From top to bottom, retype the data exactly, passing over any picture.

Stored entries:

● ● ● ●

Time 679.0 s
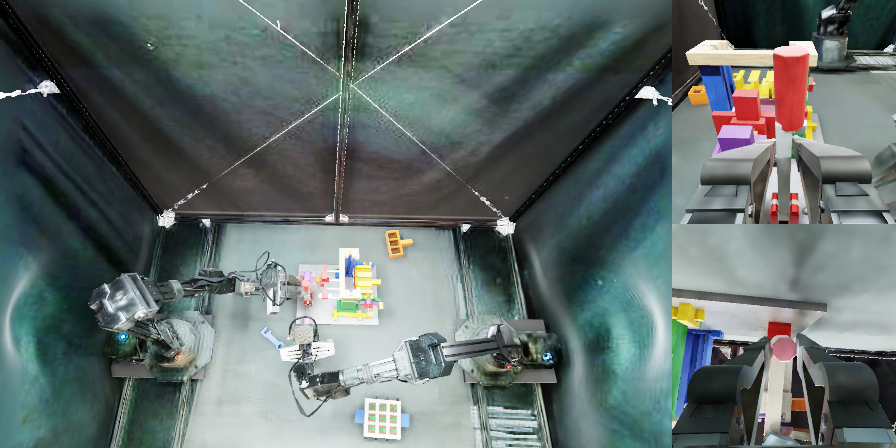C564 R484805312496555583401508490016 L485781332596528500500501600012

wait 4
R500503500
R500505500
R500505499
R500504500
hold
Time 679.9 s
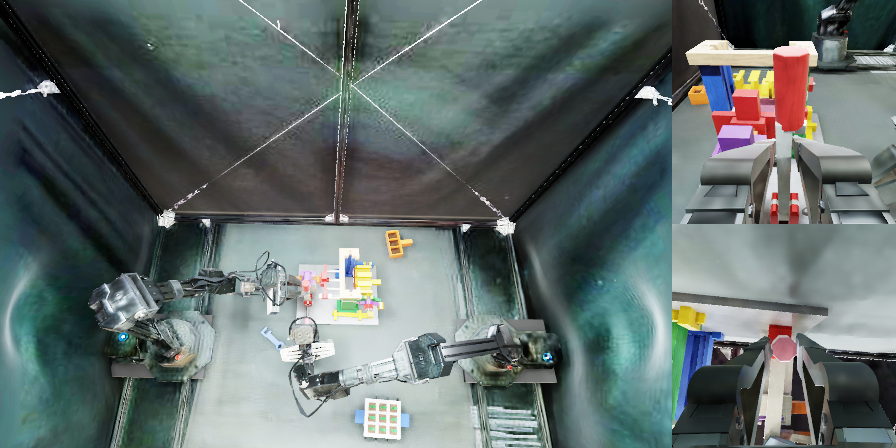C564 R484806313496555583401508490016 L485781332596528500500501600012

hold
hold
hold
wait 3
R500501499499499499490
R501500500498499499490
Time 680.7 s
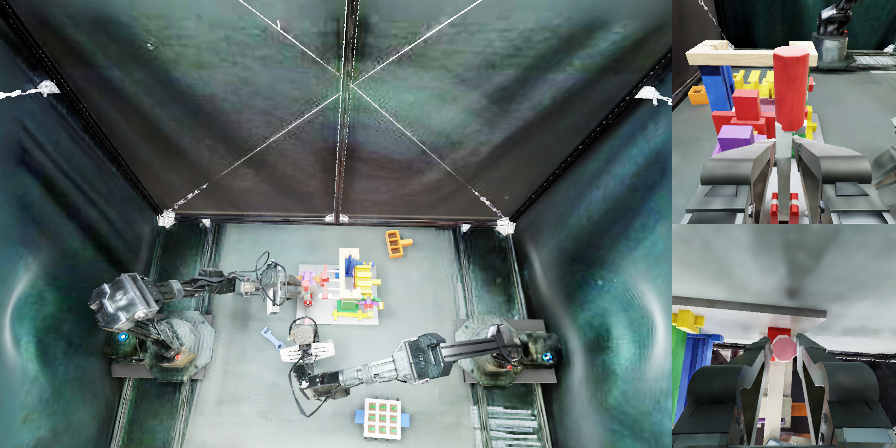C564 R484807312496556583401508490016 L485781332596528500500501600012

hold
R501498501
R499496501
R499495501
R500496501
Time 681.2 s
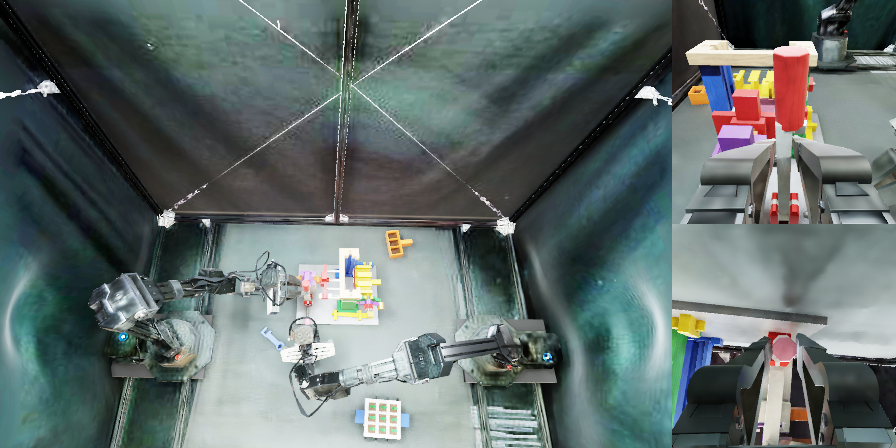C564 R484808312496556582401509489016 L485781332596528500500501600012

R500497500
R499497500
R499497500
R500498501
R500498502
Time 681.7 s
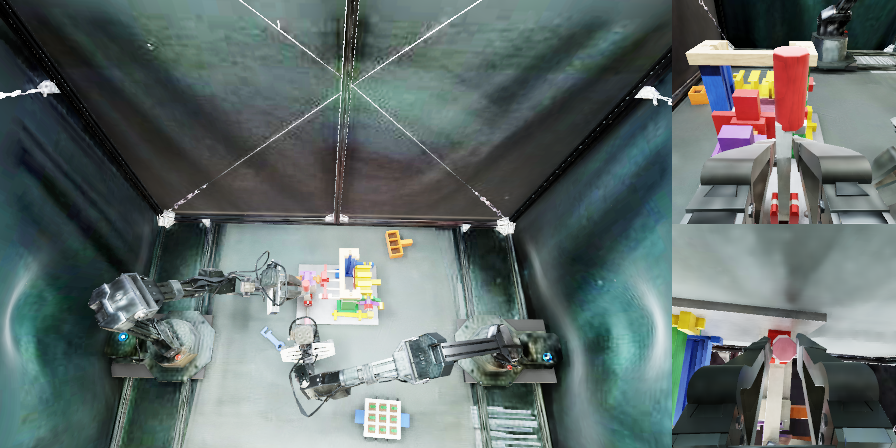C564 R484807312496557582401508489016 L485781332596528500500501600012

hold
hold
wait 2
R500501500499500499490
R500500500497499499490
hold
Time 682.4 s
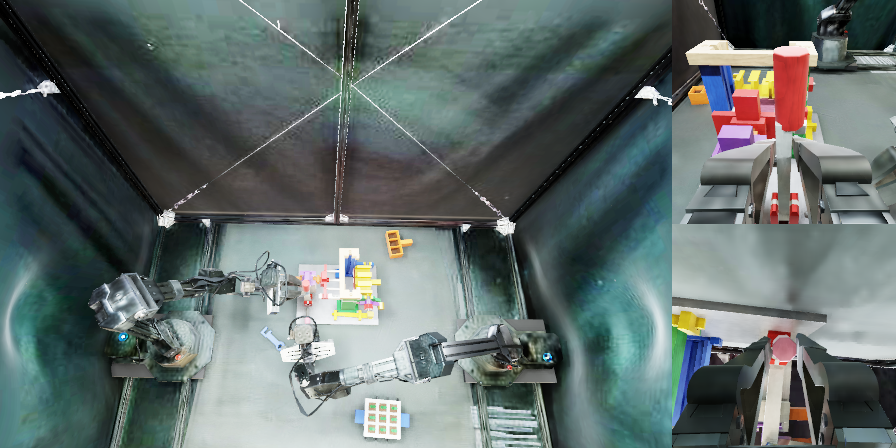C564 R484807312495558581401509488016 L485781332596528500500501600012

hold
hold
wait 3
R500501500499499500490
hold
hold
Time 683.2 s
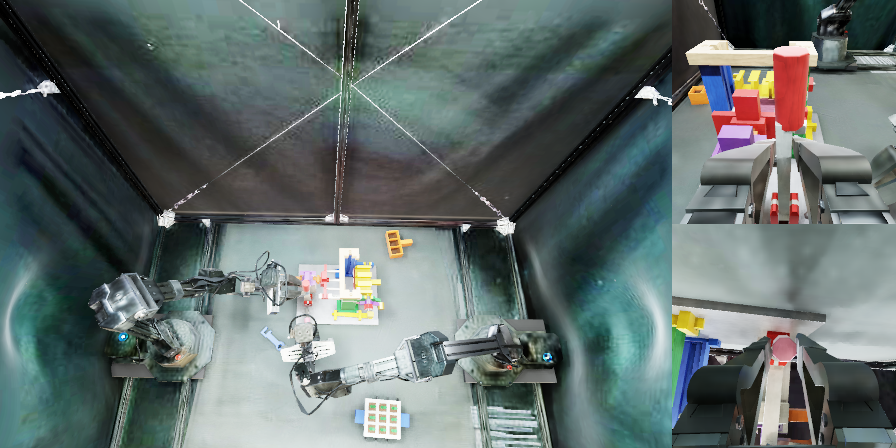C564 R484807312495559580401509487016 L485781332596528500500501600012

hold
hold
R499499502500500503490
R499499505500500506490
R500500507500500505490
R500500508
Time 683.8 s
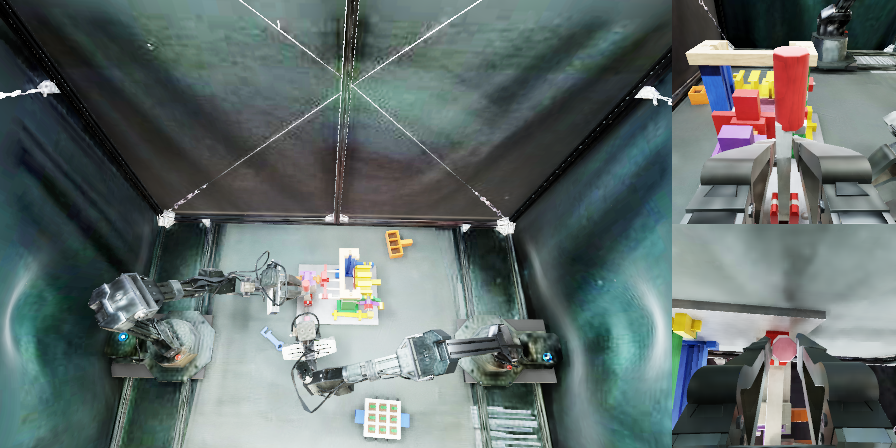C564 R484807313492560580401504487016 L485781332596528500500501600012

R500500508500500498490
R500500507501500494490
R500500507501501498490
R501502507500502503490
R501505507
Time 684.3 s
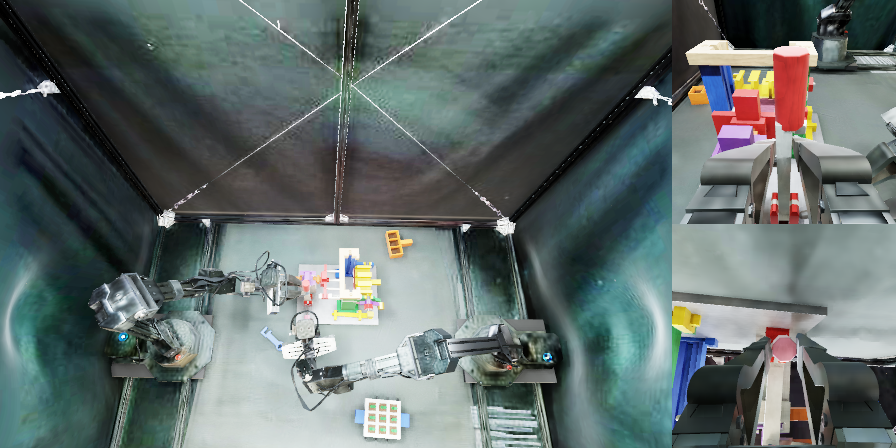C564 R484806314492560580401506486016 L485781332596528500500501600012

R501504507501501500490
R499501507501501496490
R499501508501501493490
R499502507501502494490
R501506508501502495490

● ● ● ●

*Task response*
Time 679.0 s
C564 R484805312496555583401508490016 L485781332596528500500501600012

wait 4
R500503500
R500505500
R500505499
R500504500
hold
Time 679.9 s
C564 R484806313496555583401508490016 L485781332596528500500501600012

hold
hold
hold
wait 3
R500501499499499499490
R501500500498499499490
Time 680.7 s
C564 R484807312496556583401508490016 L485781332596528500500501600012

hold
R501498501
R499496501
R499495501
R500496501
Time 681.2 s
C564 R484808312496556582401509489016 L485781332596528500500501600012

R500497500
R499497500
R499497500
R500498501
R500498502
Time 681.7 s
C564 R484807312496557582401508489016 L485781332596528500500501600012

hold
hold
wait 2
R500501500499500499490
R500500500497499499490
hold
Time 682.4 s
C564 R484807312495558581401509488016 L485781332596528500500501600012

hold
hold
wait 3
R500501500499499500490
hold
hold
Time 683.2 s
C564 R484807312495559580401509487016 L485781332596528500500501600012

hold
hold
R499499502500500503490
R499499505500500506490
R500500507500500505490
R500500508
Time 683.8 s
C564 R484807313492560580401504487016 L485781332596528500500501600012

R500500508500500498490
R500500507501500494490
R500500507501501498490
R501502507500502503490
R501505507
Time 684.3 s
C564 R484806314492560580401506486016 L485781332596528500500501600012

R501504507501501500490
R499501507501501496490
R499501508501501493490
R499502507501502494490
R501506508501502495490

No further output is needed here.